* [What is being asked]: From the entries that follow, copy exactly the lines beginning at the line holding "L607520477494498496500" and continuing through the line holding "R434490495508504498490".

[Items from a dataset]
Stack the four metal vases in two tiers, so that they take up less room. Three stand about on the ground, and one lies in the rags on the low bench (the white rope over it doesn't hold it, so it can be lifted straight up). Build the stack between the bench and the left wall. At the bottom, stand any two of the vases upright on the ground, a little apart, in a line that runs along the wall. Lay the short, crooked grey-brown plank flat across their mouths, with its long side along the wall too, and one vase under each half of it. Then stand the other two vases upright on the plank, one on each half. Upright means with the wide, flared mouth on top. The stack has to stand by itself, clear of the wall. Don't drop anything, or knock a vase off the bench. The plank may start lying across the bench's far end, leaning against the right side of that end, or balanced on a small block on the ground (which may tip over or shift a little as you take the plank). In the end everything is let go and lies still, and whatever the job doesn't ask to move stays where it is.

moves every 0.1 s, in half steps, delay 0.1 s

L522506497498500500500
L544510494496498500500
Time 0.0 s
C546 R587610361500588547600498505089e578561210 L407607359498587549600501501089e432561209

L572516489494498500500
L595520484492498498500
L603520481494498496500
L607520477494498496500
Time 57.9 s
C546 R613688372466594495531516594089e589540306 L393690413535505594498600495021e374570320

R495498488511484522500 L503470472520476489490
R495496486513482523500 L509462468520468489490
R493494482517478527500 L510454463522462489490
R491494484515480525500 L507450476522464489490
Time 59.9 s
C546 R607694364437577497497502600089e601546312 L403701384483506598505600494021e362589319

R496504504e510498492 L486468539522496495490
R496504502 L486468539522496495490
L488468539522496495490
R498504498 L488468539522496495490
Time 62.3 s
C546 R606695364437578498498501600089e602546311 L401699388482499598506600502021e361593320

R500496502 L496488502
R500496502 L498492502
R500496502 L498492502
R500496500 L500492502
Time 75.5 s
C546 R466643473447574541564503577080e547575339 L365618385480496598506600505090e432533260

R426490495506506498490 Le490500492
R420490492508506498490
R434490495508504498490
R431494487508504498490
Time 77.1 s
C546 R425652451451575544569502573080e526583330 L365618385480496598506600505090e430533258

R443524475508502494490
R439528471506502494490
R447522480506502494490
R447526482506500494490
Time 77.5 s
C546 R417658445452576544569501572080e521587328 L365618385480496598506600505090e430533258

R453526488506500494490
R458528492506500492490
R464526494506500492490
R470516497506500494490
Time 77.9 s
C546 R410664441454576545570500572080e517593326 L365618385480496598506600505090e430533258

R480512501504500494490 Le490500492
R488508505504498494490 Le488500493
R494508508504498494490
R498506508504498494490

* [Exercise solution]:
L607520477494498496500
Time 57.9 s
C546 R613688372466594495531516594089e589540306 L393690413535505594498600495021e374570320

R495498488511484522500 L503470472520476489490
R495496486513482523500 L509462468520468489490
R493494482517478527500 L510454463522462489490
R491494484515480525500 L507450476522464489490
Time 59.9 s
C546 R607694364437577497497502600089e601546312 L403701384483506598505600494021e362589319

R496504504e510498492 L486468539522496495490
R496504502 L486468539522496495490
L488468539522496495490
R498504498 L488468539522496495490
Time 62.3 s
C546 R606695364437578498498501600089e602546311 L401699388482499598506600502021e361593320

R500496502 L496488502
R500496502 L498492502
R500496502 L498492502
R500496500 L500492502
Time 75.5 s
C546 R466643473447574541564503577080e547575339 L365618385480496598506600505090e432533260

R426490495506506498490 Le490500492
R420490492508506498490
R434490495508504498490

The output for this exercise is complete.